France became the first country in Europe to ban all five pesticides that are responsible for the killing of the bees. Last year, the country took a radical step towards protecting the most important chain of our ecosystem – the dwindling bee population.
The move to ban the five, harmful neonicotinoids was approved by environmentalists and beekeepers but frowned upon by cereal and sugar beet farmers who warn that this action could leave them helpless and desperate in protecting their crops from other, harmful insects that could be a serious threat to their yearly production.

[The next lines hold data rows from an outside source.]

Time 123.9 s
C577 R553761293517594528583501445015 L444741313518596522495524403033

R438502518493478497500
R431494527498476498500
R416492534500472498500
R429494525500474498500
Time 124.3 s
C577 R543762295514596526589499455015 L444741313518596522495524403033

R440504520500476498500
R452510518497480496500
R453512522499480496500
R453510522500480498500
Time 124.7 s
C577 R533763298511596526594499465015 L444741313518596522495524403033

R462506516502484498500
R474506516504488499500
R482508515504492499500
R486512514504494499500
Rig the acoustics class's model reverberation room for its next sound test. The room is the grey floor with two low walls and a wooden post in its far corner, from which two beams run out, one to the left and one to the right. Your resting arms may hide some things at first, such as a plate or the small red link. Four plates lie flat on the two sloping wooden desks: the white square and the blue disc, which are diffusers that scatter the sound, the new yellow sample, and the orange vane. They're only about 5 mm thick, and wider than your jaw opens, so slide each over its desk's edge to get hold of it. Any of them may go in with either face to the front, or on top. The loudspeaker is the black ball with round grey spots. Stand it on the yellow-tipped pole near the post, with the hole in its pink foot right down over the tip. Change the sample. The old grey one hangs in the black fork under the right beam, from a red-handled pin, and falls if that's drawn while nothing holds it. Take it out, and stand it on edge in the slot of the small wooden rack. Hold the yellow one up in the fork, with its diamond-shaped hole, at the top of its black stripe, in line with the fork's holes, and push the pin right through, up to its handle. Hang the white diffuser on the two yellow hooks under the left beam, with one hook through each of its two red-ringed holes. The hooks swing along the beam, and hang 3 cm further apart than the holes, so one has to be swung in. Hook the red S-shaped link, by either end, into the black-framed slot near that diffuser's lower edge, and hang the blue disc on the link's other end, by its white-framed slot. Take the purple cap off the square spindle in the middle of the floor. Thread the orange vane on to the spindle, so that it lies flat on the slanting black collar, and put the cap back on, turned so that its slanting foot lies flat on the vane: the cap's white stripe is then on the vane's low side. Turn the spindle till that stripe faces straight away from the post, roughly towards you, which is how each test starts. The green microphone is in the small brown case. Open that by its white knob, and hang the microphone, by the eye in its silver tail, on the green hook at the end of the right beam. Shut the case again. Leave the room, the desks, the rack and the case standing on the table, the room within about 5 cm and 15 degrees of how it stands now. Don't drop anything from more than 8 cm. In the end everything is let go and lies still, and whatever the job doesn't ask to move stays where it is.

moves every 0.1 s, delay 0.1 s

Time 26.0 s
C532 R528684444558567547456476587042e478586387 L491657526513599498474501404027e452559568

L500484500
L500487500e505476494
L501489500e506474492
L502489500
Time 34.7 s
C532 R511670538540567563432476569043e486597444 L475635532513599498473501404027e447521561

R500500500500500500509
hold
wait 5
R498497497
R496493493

By voting to ban the use of the three dangerous neonicotinoids clothianidin, imidacloprid and thiamethoxam in crop fields, France went further than European Union. Alongside these three, the country also banned thiacloprid and acetamiprid. This means that from December 19th, 2018, the usage of these harmful chemicals is banned not only outdoors, but also in greenhouses too.
For those of you who have never heard of these terms before, neonicotinoids are a class of insecticide chemically related to nicotine. They are known as chemicals that are most widely used to treat flowering crops, fruit trees, beets, and vineyards. They have a similar structure like nicotine, and they attack the central nervous system of insects.
This makes neonicotinoids extremely toxic to insects. What’s even more alarming is that studies have shown that neonicotinoids scramble the bees’ memory, their homing skills and on top of it all, cut the bees’ sperm count.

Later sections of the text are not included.